Daar tegenover staan de mensen voor wie deze discussie gedateerd, achterhaald is. Omdat ze deze hele discussie al enkele malen meegemaakt hebben, hebben ze er intussen gewoon genoeg van. Ze eisen voor hun eigen gemeente de vrijheid op om eigen keuzes te maken, als ze een nieuwe predikant zouden willen beroepen. De gemeente mag dan zelf bepalen welke criteria ze wil laten prevaleren.

In deze discussie spelen de woorden van de Bijbel vaak een opmerkelijke rol. Dat is terecht, want de Bijbel is, als daarin het woord van de Levende door ons vernomen wordt, de bron waaruit we putten voor ons denken over God, mens en wereld. Maar helaas moeten we vaststellen dat de Bijbel meestal verkeerd gehanteerd wordt als het over homoseksualiteit gaat. Er worden dan teksten naar voren gehaald over de seksuele omgang van mannen met elkaar en die teksten worden dan geïnterpreteerd als oordeel over wat we nu homoseksualiteit zouden noemen. Op de website van het Bijbelgenootschap wordt dat een ‘anachronisme’ genoemd: een begrip dat misplaatst is in de tijd waarin het gesitueerd wordt. Homoseksualiteit als categorie bestond in Bijbelse tijden namelijk niet.

Wat men in Bijbelse tijden wel kende en veroordeelde, was dat mannen seksuele handelingen met elkaar verrichten met geen ander doel dan elkaar seksueel te stimuleren en te bevredigen. Zo bestonden er allerlei seksuele praktijken, die datzelfde doel hadden. Die worden in Leviticus 18 en 20 ten strengste veroordeeld, waarschijnlijk omdat ze als een schending van de menselijke waardigheid werden gezien. In die lijn moeten we ook de woorden in 1 Korintiërs 6, in 1 Timoteüs 1 en in Romeinen 1 zien: als praktijken die mensen erop nahielden, enkel en alleen om lust bij elkaar op te wekken en te bevredigen. Mensen die ervoor gekozen hadden om aan dat soort praktijken mee te doen, werd ten strengste opgedragen om ermee op te houden. Die praktijken pasten namelijk niet bij de heiligheid waartoe de gelovigen in de tijd van de apostelen zich geroepen wisten.
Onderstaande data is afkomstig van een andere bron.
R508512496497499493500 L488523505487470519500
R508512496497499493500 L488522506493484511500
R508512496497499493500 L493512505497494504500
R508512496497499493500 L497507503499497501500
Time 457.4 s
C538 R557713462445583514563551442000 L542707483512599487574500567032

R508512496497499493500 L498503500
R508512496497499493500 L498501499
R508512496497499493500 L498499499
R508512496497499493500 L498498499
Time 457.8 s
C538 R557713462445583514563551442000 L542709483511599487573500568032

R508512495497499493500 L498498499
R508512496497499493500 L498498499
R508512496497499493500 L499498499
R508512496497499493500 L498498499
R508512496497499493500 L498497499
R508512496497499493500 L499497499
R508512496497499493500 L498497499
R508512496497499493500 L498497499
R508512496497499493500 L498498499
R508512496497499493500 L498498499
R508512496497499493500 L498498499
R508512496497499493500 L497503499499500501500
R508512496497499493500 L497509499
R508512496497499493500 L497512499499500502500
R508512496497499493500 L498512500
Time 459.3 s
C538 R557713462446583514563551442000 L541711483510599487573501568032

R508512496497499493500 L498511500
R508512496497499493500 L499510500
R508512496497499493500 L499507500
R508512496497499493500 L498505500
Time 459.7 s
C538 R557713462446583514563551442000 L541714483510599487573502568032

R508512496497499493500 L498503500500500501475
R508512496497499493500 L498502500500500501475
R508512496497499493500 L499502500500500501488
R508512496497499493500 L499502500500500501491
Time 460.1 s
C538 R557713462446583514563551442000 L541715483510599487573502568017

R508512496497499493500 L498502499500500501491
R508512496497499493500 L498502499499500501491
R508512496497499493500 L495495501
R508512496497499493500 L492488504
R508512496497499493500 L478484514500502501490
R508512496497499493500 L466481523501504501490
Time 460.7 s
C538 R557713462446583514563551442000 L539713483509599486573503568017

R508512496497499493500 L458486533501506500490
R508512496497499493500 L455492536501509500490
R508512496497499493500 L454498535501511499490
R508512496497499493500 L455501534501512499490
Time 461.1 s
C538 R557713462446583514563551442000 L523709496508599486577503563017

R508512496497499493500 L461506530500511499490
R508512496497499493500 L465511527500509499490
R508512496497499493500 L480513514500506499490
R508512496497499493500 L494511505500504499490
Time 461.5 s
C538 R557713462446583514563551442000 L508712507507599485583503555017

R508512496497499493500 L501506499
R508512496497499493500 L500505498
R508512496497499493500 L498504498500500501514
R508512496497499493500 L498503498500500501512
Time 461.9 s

Natuurlijk bestaan die praktijken nog steeds, zowel in kringen van heteroseksuele als van homoseksuele mensen. Er bestaan plaatsen waar mensen met geen ander doel naartoe komen dan om lust op te roepen en uit te leven. Mannen en vrouwen dienen er elkaar als lustobject. Dat zijn niet de plaatsen waar we naartoe gaan om een nieuwe predikant te zoeken; ik vermoed dat we het daar allemaal over eens zullen zijn.

Maar dat is natuurlijk niet waarover het gaat als we spreken over homoseksuele mensen in het ambt van predikant. Dan hebben we het namelijk over mensen die zichzelf in een lang en vaak moeizaam proces hebben leren verstaan als homoseksueel van aard. Ze hebben niet zozeer de keuze gemaakt om aan bepaalde seksuele praktijken mee te doen, maar hebben in plaats daarvan ontdekt dat ze vanuit hun diepste wezen naar iemand van hun eigen geslacht verlangen. Velen van hen zouden niets liever willen dan de goede en slechte dagen van hun leven te mogen delen met de persoon aan wie ze zich verbonden hebben.

Deze mensen zijn in Bijbelse tijden nog niet als zodanig herkend of benoemd; het herkennen van homoseksualiteit als geaardheid bestaat eigenlijk pas sinds de 19de eeuw. Dat betekent dus dat we ook geen uitdrukkelijke instructies zullen vinden in de Bijbel over homoseksuele mensen die zich kandidaat stellen voor het ambt van predikant.

Overigens zijn homoseksuele predikanten binnen de Protestantse Kerken geen nieuw verschijnsel. Sinds jaar en dag hebben homoseksuele predikanten hun roeping tot het predikantschap op voorbeeldige wijze uitgevoerd tot eer van de Allerhoogste en tot opbouw van zijn gemeente. Wat we hun als onze naaste medemens vooral verschuldigd zijn, is respect.